Auerbach/Rodewisch. Der Name ist Programm. Vor zwei Jahren gründete Brigitte Mothes die Selbsthilfegruppe "Aktiv gegen Depression". Seitdem versucht die Auerbacherin zusammen mit ihren Mitstreitern den Alltag und die Tücken der Erkrankung zu meistern. "Wir sind für einen offenen Umgang und gegen eine Stigmatisierung der Betroffenen." In der Vergangenheit knüpfte die Initiatorin ein Netzwerk mit vielen Partnern. Mit der nächsten Veranstaltung will die Gruppe erneut ein Zeichen setzen. Am 25. Oktober (18 Uhr) wird ins Sozialtherapeutische Zentrum des Sächsischen Krankenhauses Rodewisch eingeladen.

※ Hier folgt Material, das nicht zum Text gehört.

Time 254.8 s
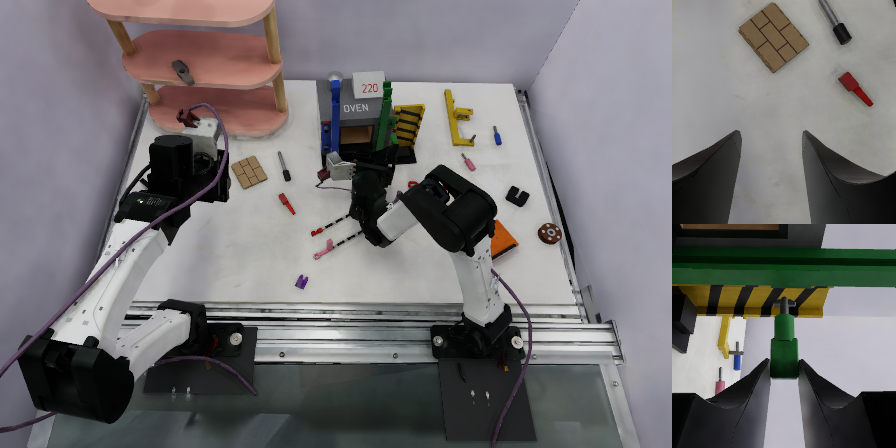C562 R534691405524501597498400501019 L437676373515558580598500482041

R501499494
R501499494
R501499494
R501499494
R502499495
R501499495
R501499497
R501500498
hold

Schaffen sie mehr als 100 Gäste?

Vor Ort wird ein Dokumentarfilm rund um das Thema Depression gezeigt. Im Anschluss können die Gäste an einer Podiumsdiskussion mit Experten teilnehmen. Mit dabei ist unter anderem der Filmemacher Axel Schmidt. Als Arzt für Psychiatrie und Psychotherapie steht er Rede und Antwort. Die Messlatte der Organisatoren liegt hoch. Bei einer von der Selbsthilfegruppe initiierten Lesung im März dieses Jahres im Auerbacher Begegnungszentrum "Zebra" waren etwa 100 interessierte Gäste dabei. "Das wollen wir gern toppen."

Diesmal findet die Veranstaltung im großen Festsaal des Krankenhauses statt. Angekündigt hat sich auch Klinik-Chef Michael Riedel. Schon seit längerer Zeit kooperiert der Experte mit der Gruppe. Regelmäßig besuchen die Mitglieder den Krankenhaus-Komplex an der Bahnhofstraße. Für die bevorstehende Filmvorführung ist eine Anmeldung (Tel. 0176/70761950) erforderlich. Der Eintritt kostet drei Euro.